Par la rédaction de Corbeau News Centrafrique, CNC.
La Cour pénale spéciale (CPS) de la République centrafricaine a procédé à l’arrestation et à l’inculpation d’un suspect dans l’attaque de 2014 contre l’église Notre-Dame de Fatima.
En effet, le 24 mars 2025, la CPS a publié un communiqué de presse détaillant les derniers développements dans une affaire retentissante. Selon le communiqué, « dans le cadre d’un dossier sous instruction judiciaire dans un Cabinet d’instruction à la Cour pénale spéciale (CPS) visant l’attaque perpétrée contre l’Eglise Catholique Notre Dame de Fatima située dans le 3ème arrondissement de Bangui le 28 mai 2014 par les groupes d’auto-défense du KM5, dans laquelle l’Abbé Emile NZALE a notamment été tué », un suspect, Mohamed Ali Fadoul, a été appréhendé. Cette attaque, qui a marqué les esprits par sa violence, avait ciblé un lieu de culte, faisant de nombreuses victimes, dont l’Abbé Emile Nzale, figure de la communauté catholique.
L’arrestation de Mohamed Ali Fadoul s’est déroulée le 20 mars 2025, comme l’indique le communiqué : « Le suspect MOHAMED ALI FADOUL a été interpellé par des officiers de police judiciaire le 20 mars 2025 en vertu d’un mandat d’arrêt des juges d’instruction de la CPS du 4 mars 2025. » Dès le lendemain, « le 21 mars 2025, il a été présenté devant les juges d’instruction de la CPS qui ont procédé à sa première comparution ». Lors de cette audience, après avoir été informé de ses droits, il a été formellement inculpé d’une série de chefs d’accusation graves.

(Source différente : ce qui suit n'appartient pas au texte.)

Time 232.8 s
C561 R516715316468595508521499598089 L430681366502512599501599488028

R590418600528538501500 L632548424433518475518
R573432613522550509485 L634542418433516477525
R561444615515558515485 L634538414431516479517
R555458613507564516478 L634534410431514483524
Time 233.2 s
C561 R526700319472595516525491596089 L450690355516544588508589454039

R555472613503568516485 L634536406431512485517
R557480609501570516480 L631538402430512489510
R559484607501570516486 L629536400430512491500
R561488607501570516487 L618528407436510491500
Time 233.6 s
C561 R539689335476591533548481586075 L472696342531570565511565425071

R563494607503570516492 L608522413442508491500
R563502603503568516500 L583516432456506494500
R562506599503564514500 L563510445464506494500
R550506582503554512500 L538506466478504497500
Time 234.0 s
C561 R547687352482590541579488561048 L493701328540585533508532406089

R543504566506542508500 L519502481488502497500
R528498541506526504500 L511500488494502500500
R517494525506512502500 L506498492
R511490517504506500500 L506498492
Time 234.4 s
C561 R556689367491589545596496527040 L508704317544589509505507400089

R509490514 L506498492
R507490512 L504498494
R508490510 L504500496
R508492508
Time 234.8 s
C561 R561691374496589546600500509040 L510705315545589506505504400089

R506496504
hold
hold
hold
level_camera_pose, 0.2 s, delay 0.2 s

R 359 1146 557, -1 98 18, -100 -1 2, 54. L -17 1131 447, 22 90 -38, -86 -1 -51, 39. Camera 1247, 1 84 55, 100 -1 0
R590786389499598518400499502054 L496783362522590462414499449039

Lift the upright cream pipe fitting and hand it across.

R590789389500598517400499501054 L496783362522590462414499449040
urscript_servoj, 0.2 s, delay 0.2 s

Le communiqué précise qu’il est accusé de « crimes contre l’humanité par meurtre, extermination, persécution, disparition forcée de personnes, emprisonnement ou autre forme de privation grave de liberté physique en violation des dispositions fondamentales du droit international et autres actes inhumains de caractère analogue causant intentionnellement de grandes souffrances ou des atteintes graves à l’intégrité physique ou à la santé physique ou mentale ». À cela s’ajoutent des « crimes de guerre par meurtre, atteintes à la santé et au bien-être physique ou mental des personnes de même que les traitements cruels tels que la torture, les mutilations ou toutes formes de peines corporelles, attaque contre la population civile, attaque contre des lieux de culte, attaque contre des biens indispensables à la survie de la population et pillage ».
Cette inculpation s’inscrit dans une enquête plus large menée par la CPS. En effet, le communiqué rappelle que « dans ce même dossier d’instruction, huit autres personnes ont déjà été inculpées par le cabinet d’instruction ». Ces individus sont identifiés comme « ADAMOU YALO alias ADAMOU JESUS, HADIATOU GARY, ABDEL KADER ALI alias AMERICAIN, YOUSSOUF AMAT Youssouf, AMAT KALIT alias KALEB, MAHAMAT Abdoulaye alias ISSA MBONGUE, AHAMAT TIDJANI et ABAKAR ZAKARIA HAMID alias SG ». Avec l’ajout de Mohamed Ali Fadoul, cela porte à neuf le nombre total de suspects poursuivis dans cette affaire.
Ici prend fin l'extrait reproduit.